На собрании о Мотылевой говорили много, дружно и дурно. Один заявил, что Тамара всю жизнь «легко пересаживалась с парты на парту, но всегда избегала трудностей». Кто-то вспомнил, что она отказалась поехать на лесозаготовки во время войны. И все эти факты и фактики служили поддержкой громовой истерической речи Иващенко, в которой работы Мотылевой объявлялись вредными, низкопоклонническими. Ее тоже исключили.
Когда уже в 1955 году мы несколько месяцев поработали вместе с Тамарой Лазаревной в «Иностранной литературе», я с большим трудом, но начала с ней разговор о 1949 годе, о том, что перед ней я просто виновата — ведь и я поднимала руку за ее исключение из партии.
В 1956 году у меня возникли кратковременные приятельские отношения с Анной Берзинь — вдовой Бруно Ясенского, вернувшейся тогда из лагеря. Она сказала, что ненавидит Мотылеву после ее статьи в «Правде» в 1937 году против Ясенского (опубликованную уже после ареста).
Позже, когда мы близко познакомились с Тамарой, я сама убедилась, скольким людям она помогает, сколько книг вышло при ее прямом участии (и книга Льва «Сердце всегда слева» в том числе). Помогает и тогда, когда не согласна с автором, когда у нее совсем иные взгляды.
Мы были у нее в гостях в 57-м году, и она много вспоминала о Коминтерне — она начинала работать в КИМе, потом была секретарем Димитрова. Я сказала, что надо бы все это записать, что ведь скоро уже никого не останется, кто это знает. А она мне ответила, что слишком много лет заставляла себя забыть и действительно забыла. И вспоминать теперь невозможно.
Четвертой жертвой в ИМЛИ был Бялик. Блестяще остроумный, ловкий, способный.
И Кирпотин, и Яковлев, и Мотылева защищались с позиций разума.

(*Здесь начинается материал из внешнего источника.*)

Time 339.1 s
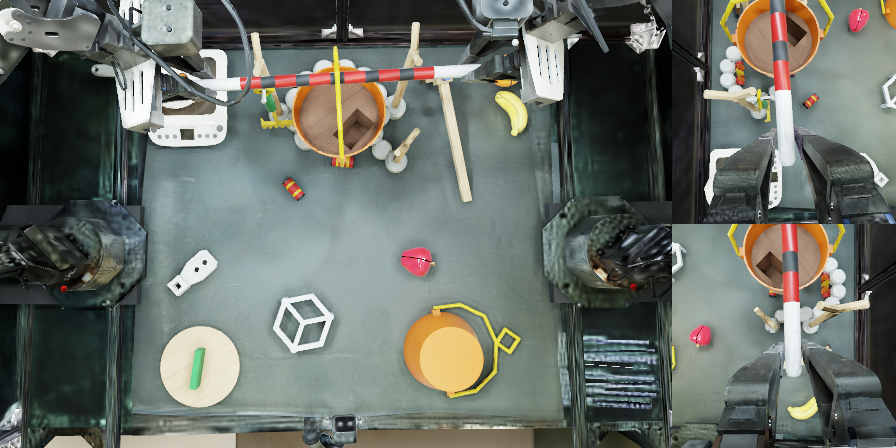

Признавали кое-что, но преимущественно отрицали, говорили, что обвинения против них — нелепые, вздорные, сопоставляли цитаты, доказывали подтасовки. И все это было совершенно напрасно — восприятие разумного у большинства было подавлено.
Бялик только нападал. На себя самого. Он полностью выбил оружие из рук обвинителей, им просто уже ничего не оставалось. Он говорил, как и раньше, с внешним блеском, остроумно и отстраненно, как будто речь шла о ком-то совершенно постороннем. Он обличал ленинградскую школу, Ленинградский университет тридцатых годов, засилье модернистов и формалистов, преклонение перед Гегелем. Расчет Бялика (я и тогда смутно ощущала, что искренности в этой речи нет) оказался безупречным. Собрание — как и все собрания в ту пору — жаждало покаяния. Бялик каялся и наказание получил меньшее, чем у других, — выговор.

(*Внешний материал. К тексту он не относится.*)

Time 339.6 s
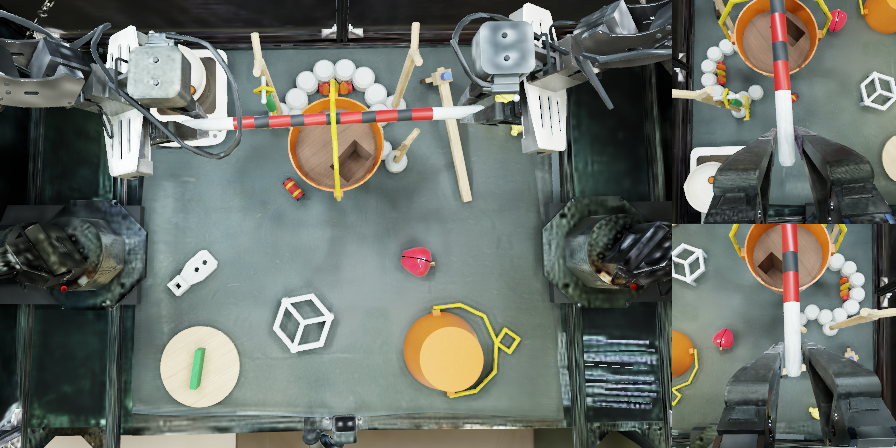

Держать ответ заставляли и тех людей, которые в списки космополитов не попали. Старого ученого Лаврецкого.
— Почему вы публиковали свои статьи в порочном журнале «Литературный критик», — этот журнал был справедливо закрыт?!

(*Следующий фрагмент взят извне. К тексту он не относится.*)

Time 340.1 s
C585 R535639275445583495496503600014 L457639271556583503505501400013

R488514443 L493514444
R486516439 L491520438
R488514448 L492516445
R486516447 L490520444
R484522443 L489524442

Не подтолкнул ли меня на трибуну партийного собрания страх, испытанный на Лубянке всего за год до того? Я старалась ту ночь забыть, вычеркнуть из жизни. Удалось ли мне это до конца, ответить не могу.
Давно установлено, что человек в толпе ведет себя иначе, чем когда он один.
В поведении на собраниях в 49-м году царила «всеобщая готовность», о которой говорил Пастернак. Раз это надо советской власти и партии, мы готовы на все. Готовы и близких, и самих себя признать шпионами, изменниками, провокаторами. И делаем это либо искренне — заблуждаясь, либо, как Бялик, понимая — так надо, так мне же будет легче, надо ублажить власти, принести им жертву.